Ein Unbekannter versucht den Eindruck zu erwecken, das Geschäftsgebaren der Itterfest-Veranstalter sei unseriös.

Hilden
Das Itterfest findet in diesem Jahr vom 24. bis 27. Oktober statt. Archiv

Das Itterfest findet in diesem Jahr vom 24. bis 27. Oktober statt. Archiv

Dirk Thomé

Das Itterfest findet in diesem Jahr vom 24. bis 27. Oktober statt. Archiv

Hilden. Angebliche „Mitglieder von Vereinen, die Mitglied in der Hildener Werbegemeinschaft sind“, haben sich in einem „Offenen Brief“ an die Ratsfraktionen und Medien gewandt. Man sehe „leider keine andere Möglichkeit der Einflussnahme und Korrektur mehr“, das „Geschäftsgebaren der Hildener Werbegemeinschaft und speziell ihres Vorsitzenden Bastian Mey öffentlich zu machen“.

Staatsanwaltschaft und Stadt widerlegen Vorwürfe

Die Werbegemeinschaft veranstaltet das Itterfest und betreibt seit 2012 auf Beschluss des Stadtrates den Bürgertreff Lortzingstraße im Auftrag der Stadt. Gegen Mey seien „eine Fülle von Strafverfahren und Ermittlungsverfahren“ anhängig, wird in der E-Mail behauptet. Es gibt kein Verfahren gegen Mey, sagt dazu die Staatsanwaltschaft Düsseldorf.

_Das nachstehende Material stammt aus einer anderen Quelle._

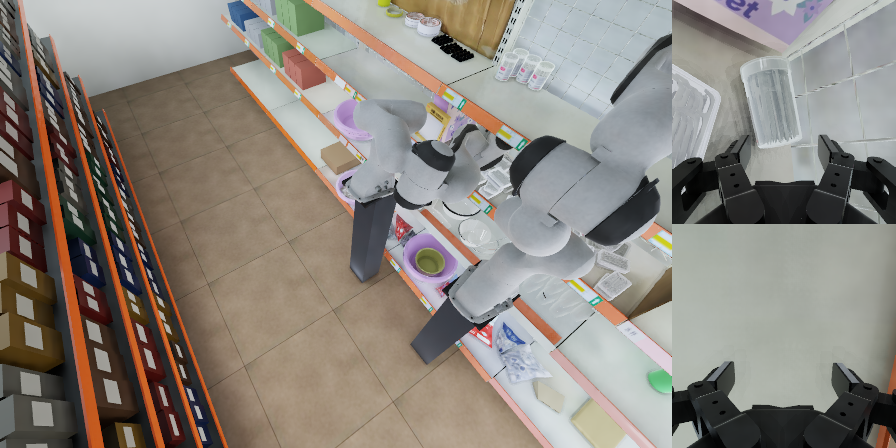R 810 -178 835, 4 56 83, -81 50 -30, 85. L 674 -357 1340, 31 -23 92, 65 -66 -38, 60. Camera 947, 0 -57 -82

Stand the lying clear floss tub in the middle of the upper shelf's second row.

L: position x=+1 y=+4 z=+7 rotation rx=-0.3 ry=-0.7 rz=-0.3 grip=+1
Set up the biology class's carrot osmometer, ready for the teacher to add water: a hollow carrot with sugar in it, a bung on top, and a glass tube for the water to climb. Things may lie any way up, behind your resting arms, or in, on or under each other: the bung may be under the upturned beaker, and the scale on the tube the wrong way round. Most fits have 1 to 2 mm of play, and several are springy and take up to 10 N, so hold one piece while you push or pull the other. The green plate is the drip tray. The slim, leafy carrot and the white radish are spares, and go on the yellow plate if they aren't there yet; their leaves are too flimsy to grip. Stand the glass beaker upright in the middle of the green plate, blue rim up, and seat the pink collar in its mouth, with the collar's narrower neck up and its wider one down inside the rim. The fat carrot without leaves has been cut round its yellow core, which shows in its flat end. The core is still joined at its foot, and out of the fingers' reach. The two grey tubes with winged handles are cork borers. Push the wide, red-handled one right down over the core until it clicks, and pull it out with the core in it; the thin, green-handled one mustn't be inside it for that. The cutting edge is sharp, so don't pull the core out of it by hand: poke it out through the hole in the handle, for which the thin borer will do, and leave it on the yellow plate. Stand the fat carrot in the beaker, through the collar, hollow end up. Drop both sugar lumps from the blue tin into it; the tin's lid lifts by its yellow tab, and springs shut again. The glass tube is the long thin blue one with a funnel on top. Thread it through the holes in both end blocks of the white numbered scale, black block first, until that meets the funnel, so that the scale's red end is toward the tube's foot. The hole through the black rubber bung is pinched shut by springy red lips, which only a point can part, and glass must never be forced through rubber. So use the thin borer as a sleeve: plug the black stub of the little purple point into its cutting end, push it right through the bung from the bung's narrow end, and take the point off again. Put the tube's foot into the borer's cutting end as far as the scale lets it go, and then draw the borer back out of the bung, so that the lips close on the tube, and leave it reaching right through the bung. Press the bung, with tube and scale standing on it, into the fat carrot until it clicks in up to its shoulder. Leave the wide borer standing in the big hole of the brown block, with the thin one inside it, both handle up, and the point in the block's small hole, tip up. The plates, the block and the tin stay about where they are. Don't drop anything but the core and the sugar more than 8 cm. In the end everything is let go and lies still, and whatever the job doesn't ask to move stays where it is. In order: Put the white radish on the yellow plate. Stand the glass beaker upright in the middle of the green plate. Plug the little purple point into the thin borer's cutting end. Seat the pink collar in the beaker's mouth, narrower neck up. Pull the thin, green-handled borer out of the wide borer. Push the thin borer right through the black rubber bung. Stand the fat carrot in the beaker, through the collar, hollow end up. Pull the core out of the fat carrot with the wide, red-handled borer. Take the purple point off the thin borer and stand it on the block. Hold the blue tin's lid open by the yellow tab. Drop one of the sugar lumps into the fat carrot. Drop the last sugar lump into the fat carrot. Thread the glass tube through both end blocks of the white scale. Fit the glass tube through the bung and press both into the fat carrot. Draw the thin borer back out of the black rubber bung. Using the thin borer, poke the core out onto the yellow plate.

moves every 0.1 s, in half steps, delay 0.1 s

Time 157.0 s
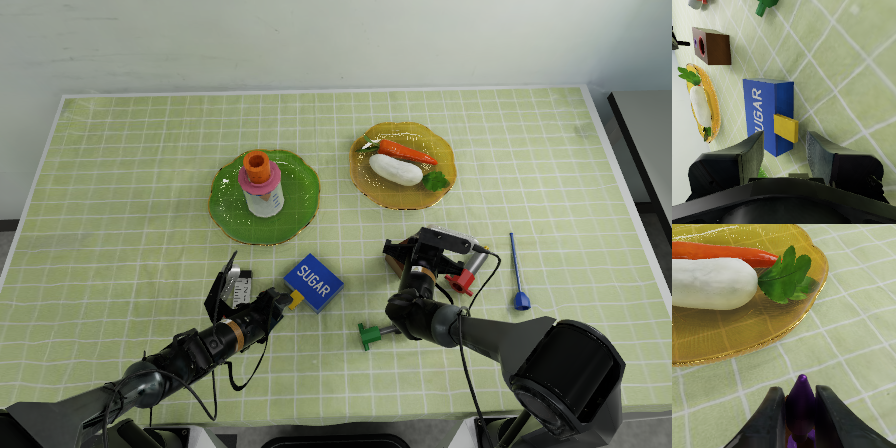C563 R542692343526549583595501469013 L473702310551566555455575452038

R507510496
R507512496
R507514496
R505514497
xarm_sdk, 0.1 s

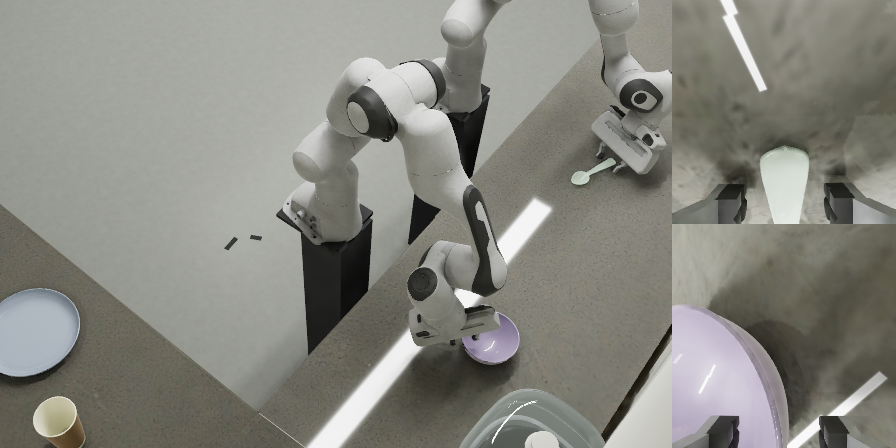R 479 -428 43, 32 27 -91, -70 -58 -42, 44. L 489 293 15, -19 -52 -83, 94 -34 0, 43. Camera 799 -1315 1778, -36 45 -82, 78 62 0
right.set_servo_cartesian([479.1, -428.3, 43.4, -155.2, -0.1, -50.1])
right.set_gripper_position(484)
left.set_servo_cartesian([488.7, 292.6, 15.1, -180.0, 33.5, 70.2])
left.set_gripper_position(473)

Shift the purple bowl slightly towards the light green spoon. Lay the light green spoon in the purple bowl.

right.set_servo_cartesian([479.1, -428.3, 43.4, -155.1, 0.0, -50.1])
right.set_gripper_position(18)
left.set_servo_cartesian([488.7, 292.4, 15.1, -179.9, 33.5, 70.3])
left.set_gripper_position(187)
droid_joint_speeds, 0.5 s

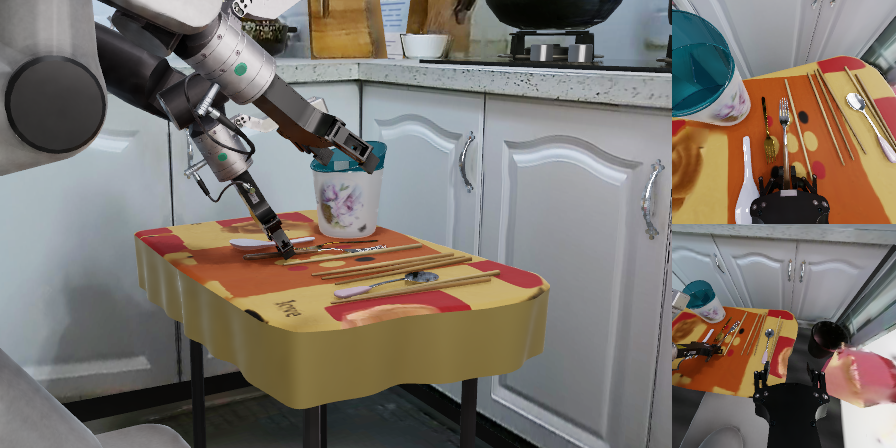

Nächste Anschuldigung: Der Bürgertreff Lortzingstraße soll „schwarz“ vermietet worden sein. Beigefügt sind Berichte der Kassenprüfung der Werbegemeinschaft aus den vergangenen Jahren. Darin werden zum Teil Mängel festgestellt. Dazu stellt Kassenprüfer Thomas Scharnweber fest: „Die Unterlagen sind echt und standen allen Mitgliedern zur Verfügung. Alle fehlenden Rechnungen liegen inzwischen vor. Aus unserer Sicht steht einer Entlastung des Vorstandes nichts entgegen.“

Fazit: An den Vorwürfen ist nichts dran. Sie sind übrigens nicht neu, wurden schon vor einem Jahr erhoben. Die Stadt ließ damals alle Unterlagen zum Bürgertreff Lortzingstraße prüfen. „Uns liegen keine Beschwerden von Mietern des Bürgertreffs vor“, stellte Bürgermeister Horst Thiele klar. Die Unterlagen für 2012 sind geprüft und „völlig in Ordnung“, so Erster Beigeordneter Norbert Danscheidt. Die für 2013 sollen in vier Wochen vorliegen.

Das verleumderische Schreiben ist nicht unterschrieben und wurde als Mail über einen Anbieter verschickt, der damit wirbt, die Identität des Absenders geheim zu halten.

Vorsitzender Mey wird vorerst im Amt bleiben

Der Bürgerverein Nord und die Werbegemeinschaft hatten sich um die Bewirtschaftung des Bürgertreffs Lortzingstraße beworben. Der Stadtrat gab der Werbegemeinschaft den Vorzug.

Die Stadt kann den Überlassungsvertrag jährlich kündigen.

Er habe alle Unterlagen zur Absicherung an das Finanzamt Hilden geschickt, sagt Vorsitzender Bastian Mey. Am Freitag kommen die etwa 25 Mitglieder der Werbegemeinschaft zu einer außerordentlichen Mitgliederversammlung zusammen. Thomas Herweg, Zweiter Vorsitzender, tritt aus persönlichen Gründen zurück. Das könnte den Zeitpunkt für die Attacke aus dem Hinterhalt auf Mey erklären.

Der junge Unternehmer (29) und Geschäftsführer einer Immobilien GmbH will vorerst Vorsitzender der Werbegemeinschaft bleiben.